Incisive observations on popular music, poetry, and culture, and on the ways that gender, race, class, and contemporary politics shape artistic production.
Poet and critic Tyrone Williams (1954–2024) was a prolific reviewer of poetry, poetics, and culture, publishing nearly 150 reviews between 1975 and 2023. Starting with his omnibus reviews of music in a college student newspaper, this collection presents a selection of Williams's reviews that address prominent topics in American culture and in literary criticism, including the reception of experimental and innovative poetry; the history of African American writing and its reception; and the ways that poets, other writers, and musicians negotiate gender, class, and race. Williams understood art as deeply connected to everyday living. From readings attentive to the nuances of a single line of verse to broad evaluations of poetry collections and music in relation to historical and contemporary movements or events, Williams's reviews are instructive for students of American literature and culture and for anyone interested in the profound work poetry performs in the twentieth- and twenty-first centuries. Written in engaging and often witty and impassioned prose, these reviews will both delight and provoke their readers.
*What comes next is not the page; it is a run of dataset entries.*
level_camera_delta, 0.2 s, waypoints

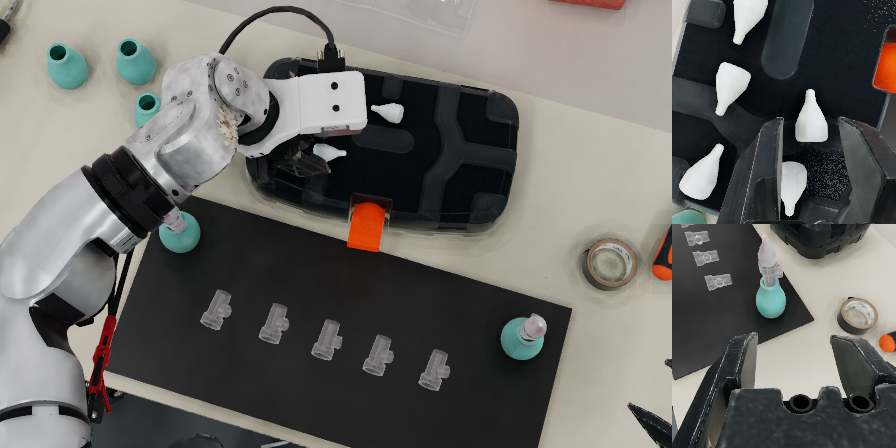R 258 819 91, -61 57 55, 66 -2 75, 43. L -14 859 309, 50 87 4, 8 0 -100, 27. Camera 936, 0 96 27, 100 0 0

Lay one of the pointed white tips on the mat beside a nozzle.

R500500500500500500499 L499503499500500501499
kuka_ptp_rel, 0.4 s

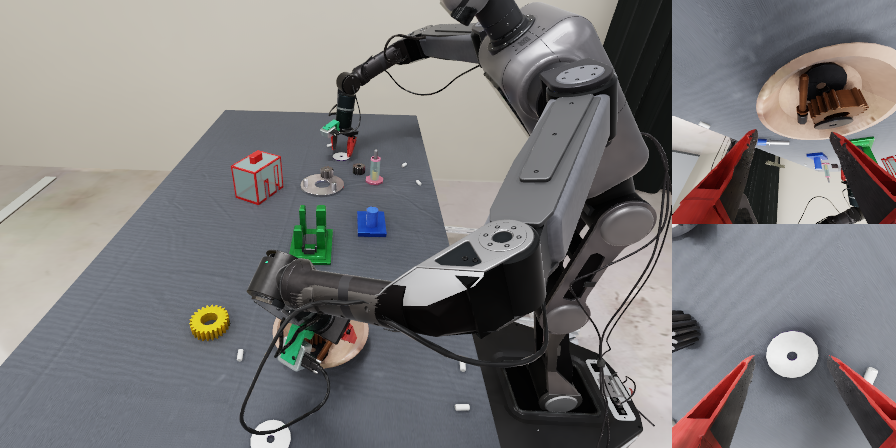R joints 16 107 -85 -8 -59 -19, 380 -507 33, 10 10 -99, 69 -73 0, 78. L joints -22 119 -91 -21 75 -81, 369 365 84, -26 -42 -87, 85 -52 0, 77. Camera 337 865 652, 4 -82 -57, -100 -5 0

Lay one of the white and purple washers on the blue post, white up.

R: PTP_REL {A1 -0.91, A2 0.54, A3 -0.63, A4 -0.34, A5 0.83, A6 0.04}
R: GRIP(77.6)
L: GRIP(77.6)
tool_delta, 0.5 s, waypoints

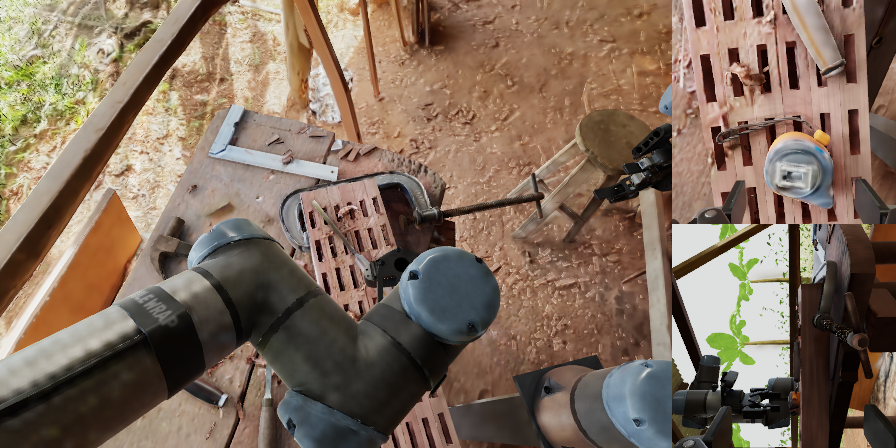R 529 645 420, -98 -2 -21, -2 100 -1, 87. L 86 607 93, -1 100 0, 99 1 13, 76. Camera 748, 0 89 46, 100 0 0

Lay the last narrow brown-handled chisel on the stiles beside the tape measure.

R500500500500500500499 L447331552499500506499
"I know of nothing to compare to this volume by Tyrone Williams. It stands as a master class in the musical and literary culture of the recent decades." — Aldon Lynn Nielsen, Pennsylvania State University
Cristanne Miller is Distinguished Professor and Edward H. Butler Professor of English Emerita at the University at Buffalo, SUNY. She is the author of Reading In Time: Emily Dickinson in the Nineteenth Century. Claire Tranchino is a PhD candidate in English at the University at Buffalo, SUNY. Her research examines the construction of gender and race in contemporary American poetry through psychoanalytic and aesthetic theories. Aaron VanSteinberg is also a PhD candidate in English at the University at Buffalo, SUNY. His research charts the relationships between race, professionalism, and labor in postwar North American poetry. Evie Shockley is Zora Neale Hurston Distinguished Professor of English at Rutgers University.